Noting that the effects of hypertension on health vary greatly in obese and non-obese individuals, Lambert and colleagues speculated that activation of the sympathetic nervous system may differ in obese and lean individuals with the condition.
To test this hypothesis, the researchers analyzed nerve firing, as a characteristic of sympathetic activation in 10 lean individuals with hypertension and 14 obese individuals with hypertension.
Lambert and co-workers found that single vasoconstrictor fibers were significantly more active in lean than in obese hypertensives (70 vs 28 spikes per 100 heartbeats).
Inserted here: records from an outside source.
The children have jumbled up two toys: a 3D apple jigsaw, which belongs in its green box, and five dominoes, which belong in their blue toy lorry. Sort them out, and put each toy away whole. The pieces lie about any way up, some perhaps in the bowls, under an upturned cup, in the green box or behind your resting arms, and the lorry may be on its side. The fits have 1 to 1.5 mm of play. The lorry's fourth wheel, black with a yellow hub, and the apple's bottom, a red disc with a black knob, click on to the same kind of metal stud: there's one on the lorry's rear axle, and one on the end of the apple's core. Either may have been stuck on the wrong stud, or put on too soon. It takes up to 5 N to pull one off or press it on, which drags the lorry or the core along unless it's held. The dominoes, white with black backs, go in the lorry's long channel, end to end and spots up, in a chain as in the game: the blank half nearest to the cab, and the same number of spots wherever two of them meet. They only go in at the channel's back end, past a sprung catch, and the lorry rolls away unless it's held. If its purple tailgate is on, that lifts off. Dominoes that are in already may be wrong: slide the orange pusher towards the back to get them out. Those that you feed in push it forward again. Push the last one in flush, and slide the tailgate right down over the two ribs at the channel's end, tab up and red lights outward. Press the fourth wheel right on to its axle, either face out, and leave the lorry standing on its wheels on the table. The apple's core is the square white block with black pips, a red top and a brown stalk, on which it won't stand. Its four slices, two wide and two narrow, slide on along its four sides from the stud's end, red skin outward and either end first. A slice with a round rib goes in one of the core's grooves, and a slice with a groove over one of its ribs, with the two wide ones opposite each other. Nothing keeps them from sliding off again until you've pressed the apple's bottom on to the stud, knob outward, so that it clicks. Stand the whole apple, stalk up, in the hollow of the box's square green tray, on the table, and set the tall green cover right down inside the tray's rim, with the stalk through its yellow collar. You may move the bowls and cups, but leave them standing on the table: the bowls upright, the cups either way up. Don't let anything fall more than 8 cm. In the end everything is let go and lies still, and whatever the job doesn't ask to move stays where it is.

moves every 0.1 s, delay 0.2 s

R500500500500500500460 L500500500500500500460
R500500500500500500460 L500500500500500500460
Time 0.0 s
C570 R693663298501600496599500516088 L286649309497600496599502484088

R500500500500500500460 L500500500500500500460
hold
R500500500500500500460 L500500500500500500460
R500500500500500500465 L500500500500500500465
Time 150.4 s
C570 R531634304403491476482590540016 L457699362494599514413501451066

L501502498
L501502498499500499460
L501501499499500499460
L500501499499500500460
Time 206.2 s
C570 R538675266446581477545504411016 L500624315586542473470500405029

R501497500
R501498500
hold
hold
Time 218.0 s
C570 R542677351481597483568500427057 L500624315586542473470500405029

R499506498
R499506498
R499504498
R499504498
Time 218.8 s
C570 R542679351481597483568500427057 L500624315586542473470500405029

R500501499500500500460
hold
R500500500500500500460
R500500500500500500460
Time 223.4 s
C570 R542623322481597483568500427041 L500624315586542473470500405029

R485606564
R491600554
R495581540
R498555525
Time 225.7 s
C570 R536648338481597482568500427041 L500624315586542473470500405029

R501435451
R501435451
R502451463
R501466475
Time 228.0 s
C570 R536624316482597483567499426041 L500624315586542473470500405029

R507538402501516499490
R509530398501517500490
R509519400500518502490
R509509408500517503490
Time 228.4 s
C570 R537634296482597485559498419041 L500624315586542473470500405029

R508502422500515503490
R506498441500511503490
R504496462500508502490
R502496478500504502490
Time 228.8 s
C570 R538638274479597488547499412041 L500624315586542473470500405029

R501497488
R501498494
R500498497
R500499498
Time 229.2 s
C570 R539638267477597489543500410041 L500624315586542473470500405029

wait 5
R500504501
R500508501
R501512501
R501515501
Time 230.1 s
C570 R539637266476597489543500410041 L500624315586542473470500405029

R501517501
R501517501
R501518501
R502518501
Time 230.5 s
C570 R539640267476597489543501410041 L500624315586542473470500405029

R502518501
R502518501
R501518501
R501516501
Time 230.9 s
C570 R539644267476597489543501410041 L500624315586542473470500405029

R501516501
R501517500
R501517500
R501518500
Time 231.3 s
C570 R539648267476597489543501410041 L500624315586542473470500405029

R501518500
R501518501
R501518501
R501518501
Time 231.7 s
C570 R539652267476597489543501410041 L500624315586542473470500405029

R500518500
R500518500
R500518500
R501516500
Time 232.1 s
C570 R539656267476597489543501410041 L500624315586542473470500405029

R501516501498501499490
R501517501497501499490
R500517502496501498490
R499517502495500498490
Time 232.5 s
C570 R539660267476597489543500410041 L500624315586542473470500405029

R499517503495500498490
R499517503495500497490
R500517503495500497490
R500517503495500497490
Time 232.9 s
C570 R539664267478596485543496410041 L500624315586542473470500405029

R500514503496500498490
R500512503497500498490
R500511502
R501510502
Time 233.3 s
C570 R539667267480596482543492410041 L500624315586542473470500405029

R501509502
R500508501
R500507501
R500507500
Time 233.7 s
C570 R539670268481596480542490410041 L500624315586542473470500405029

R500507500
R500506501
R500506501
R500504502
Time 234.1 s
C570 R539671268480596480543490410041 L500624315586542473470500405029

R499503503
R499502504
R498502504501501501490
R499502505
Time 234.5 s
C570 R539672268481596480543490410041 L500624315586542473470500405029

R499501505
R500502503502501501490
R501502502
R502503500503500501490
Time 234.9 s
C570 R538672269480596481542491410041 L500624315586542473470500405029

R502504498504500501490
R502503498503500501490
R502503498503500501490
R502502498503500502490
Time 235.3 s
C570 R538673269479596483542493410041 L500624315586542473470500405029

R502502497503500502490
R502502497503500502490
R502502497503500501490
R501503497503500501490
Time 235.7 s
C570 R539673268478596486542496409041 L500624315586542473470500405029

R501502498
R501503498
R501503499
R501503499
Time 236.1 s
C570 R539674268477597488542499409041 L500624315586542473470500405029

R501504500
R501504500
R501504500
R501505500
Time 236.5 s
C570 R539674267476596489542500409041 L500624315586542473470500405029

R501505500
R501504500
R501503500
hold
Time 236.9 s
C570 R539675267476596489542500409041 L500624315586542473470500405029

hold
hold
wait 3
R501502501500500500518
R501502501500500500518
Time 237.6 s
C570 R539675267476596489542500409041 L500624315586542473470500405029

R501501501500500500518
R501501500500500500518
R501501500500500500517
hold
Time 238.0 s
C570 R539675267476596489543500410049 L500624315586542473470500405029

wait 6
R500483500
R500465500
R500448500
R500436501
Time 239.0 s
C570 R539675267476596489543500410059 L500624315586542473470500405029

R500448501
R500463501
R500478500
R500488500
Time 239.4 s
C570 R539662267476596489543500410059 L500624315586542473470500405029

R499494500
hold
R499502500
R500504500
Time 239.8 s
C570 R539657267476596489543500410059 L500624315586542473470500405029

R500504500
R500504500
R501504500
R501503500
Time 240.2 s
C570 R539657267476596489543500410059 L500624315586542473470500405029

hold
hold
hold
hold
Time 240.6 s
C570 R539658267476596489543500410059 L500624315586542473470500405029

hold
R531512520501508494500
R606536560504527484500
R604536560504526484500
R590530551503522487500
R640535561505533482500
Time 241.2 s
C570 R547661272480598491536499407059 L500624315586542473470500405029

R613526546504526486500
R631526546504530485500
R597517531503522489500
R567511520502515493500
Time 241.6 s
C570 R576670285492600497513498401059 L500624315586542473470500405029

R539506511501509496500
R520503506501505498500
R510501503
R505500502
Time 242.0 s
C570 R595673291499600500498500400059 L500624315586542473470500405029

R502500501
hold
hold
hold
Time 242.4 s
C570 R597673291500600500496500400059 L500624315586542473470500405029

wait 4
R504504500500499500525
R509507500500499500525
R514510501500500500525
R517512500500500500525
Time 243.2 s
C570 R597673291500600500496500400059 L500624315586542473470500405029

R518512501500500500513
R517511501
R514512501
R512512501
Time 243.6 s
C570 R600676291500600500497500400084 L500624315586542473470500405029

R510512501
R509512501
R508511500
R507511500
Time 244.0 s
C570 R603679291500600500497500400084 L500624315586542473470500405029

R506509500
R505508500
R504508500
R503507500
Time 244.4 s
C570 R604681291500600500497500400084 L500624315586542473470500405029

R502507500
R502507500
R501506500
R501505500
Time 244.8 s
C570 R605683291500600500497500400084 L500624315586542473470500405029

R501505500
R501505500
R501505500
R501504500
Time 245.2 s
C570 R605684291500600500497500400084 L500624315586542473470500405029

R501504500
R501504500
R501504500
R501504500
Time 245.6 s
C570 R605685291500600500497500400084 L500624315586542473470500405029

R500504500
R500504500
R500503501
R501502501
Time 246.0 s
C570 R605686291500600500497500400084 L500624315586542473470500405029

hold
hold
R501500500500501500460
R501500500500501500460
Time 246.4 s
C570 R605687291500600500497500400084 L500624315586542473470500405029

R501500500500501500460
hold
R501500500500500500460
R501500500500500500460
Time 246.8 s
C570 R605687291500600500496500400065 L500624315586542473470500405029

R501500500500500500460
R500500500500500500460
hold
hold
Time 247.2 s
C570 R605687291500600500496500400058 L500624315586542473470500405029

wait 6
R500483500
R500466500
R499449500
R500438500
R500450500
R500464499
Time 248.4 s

Firing probability per heartbeat was also significantly higher in lean compared with obese individuals (39% vs 20%), as was the incidence of multiple spikes per heartbeat (30% vs 17%).
In contrast, sympathetic activity in the obese participants was characterized by the recruitment of previously silent fibers, which fired at a normal rate.
Discussing the implications of these differences, Lambert et al suggest that the high cardiac sympathetic activity seen in the lean patients probably promotes left ventricular hypertrophy and accounts for the poorer cardiovascular prognosis seen in lean compared with obese hypertensives.
Although they found clear differences in nervous system activation in their study, the authors admit that the ways in which these variations might be exploited pharmacologically remain to be elucidated.